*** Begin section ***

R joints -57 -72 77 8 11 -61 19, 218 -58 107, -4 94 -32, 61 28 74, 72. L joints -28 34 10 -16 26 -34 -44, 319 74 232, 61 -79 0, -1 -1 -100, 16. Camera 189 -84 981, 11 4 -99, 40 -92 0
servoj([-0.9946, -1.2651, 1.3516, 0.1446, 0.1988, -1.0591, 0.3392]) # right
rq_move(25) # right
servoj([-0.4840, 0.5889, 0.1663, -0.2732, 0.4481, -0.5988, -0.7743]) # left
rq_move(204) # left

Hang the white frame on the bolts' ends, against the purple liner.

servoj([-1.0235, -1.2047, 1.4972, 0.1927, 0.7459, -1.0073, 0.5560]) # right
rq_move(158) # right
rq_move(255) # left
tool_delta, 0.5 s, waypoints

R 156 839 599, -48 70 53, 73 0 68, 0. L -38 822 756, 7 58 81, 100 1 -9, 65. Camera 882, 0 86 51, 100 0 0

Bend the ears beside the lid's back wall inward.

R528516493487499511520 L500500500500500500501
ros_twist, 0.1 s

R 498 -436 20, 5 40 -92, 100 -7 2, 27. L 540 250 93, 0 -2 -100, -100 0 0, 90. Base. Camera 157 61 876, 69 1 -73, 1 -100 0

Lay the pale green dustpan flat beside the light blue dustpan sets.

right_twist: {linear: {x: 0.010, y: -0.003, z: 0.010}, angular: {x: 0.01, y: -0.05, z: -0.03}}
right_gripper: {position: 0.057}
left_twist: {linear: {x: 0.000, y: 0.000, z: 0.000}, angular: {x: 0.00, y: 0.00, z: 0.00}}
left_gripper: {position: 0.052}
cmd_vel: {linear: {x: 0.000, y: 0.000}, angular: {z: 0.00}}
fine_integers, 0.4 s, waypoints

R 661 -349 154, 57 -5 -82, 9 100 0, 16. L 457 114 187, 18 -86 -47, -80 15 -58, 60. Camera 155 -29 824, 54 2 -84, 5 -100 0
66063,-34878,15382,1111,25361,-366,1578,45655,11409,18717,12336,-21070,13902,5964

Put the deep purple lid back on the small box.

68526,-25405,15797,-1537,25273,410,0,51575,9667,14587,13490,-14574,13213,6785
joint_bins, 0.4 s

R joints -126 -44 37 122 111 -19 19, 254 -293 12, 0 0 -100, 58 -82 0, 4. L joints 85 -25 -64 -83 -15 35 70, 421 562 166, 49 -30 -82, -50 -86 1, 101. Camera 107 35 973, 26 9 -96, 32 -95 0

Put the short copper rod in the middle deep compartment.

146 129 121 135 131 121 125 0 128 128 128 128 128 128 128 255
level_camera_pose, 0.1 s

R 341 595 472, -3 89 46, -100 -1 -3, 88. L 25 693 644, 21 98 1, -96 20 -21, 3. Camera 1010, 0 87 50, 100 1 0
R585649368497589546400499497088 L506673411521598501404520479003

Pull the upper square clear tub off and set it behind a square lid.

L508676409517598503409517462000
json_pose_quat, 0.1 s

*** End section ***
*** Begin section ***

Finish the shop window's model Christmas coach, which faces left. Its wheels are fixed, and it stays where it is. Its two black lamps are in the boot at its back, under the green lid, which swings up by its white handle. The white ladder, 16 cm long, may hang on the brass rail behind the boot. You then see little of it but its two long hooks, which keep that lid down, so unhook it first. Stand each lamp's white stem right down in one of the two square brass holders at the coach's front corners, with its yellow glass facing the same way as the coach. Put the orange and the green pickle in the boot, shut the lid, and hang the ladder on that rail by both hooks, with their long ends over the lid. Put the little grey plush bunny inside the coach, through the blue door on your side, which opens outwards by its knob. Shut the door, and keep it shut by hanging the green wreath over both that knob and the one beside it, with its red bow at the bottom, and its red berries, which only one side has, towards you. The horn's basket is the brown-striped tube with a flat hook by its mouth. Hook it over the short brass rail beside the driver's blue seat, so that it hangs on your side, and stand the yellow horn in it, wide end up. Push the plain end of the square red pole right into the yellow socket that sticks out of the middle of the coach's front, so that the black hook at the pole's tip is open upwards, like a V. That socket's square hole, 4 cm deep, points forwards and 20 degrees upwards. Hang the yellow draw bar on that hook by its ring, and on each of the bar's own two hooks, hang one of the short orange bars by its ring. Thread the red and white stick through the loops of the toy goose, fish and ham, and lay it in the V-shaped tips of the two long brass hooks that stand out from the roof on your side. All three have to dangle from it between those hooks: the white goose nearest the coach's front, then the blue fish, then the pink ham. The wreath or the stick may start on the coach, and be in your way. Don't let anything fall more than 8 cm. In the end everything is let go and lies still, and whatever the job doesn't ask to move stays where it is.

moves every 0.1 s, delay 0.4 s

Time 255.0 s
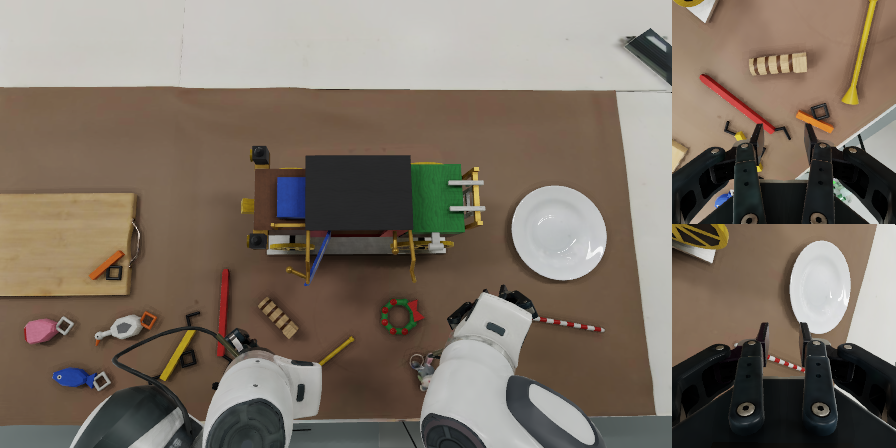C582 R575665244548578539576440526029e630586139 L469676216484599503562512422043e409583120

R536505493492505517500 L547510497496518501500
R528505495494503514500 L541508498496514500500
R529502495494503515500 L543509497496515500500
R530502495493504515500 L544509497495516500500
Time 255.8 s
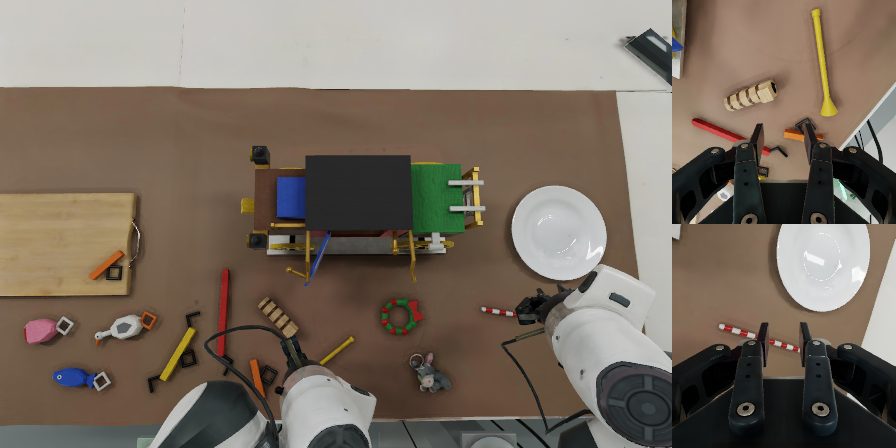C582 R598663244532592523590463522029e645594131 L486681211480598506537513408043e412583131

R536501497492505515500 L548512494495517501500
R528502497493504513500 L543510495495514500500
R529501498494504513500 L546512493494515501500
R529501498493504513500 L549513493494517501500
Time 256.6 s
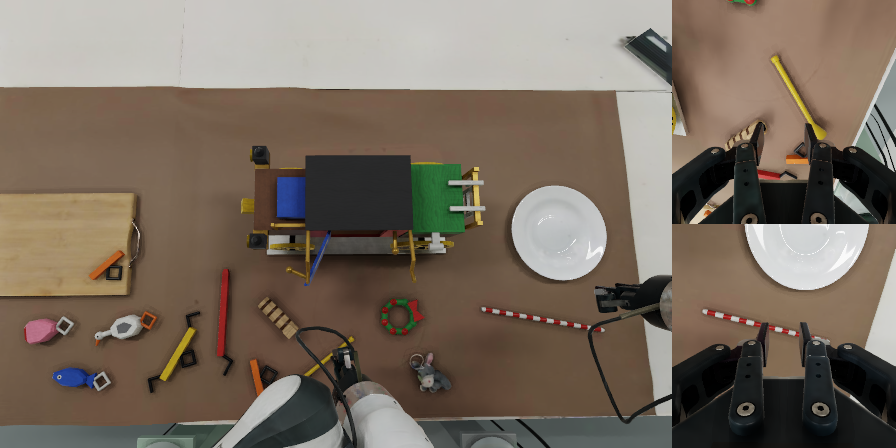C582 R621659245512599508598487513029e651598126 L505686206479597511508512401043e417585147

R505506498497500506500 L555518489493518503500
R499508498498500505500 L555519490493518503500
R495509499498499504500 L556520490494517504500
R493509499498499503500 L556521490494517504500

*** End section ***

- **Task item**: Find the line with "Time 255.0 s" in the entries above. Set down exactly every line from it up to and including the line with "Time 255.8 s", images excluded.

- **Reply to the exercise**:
Time 255.0 s
C582 R575665244548578539576440526029e630586139 L469676216484599503562512422043e409583120

R536505493492505517500 L547510497496518501500
R528505495494503514500 L541508498496514500500
R529502495494503515500 L543509497496515500500
R530502495493504515500 L544509497495516500500
Time 255.8 s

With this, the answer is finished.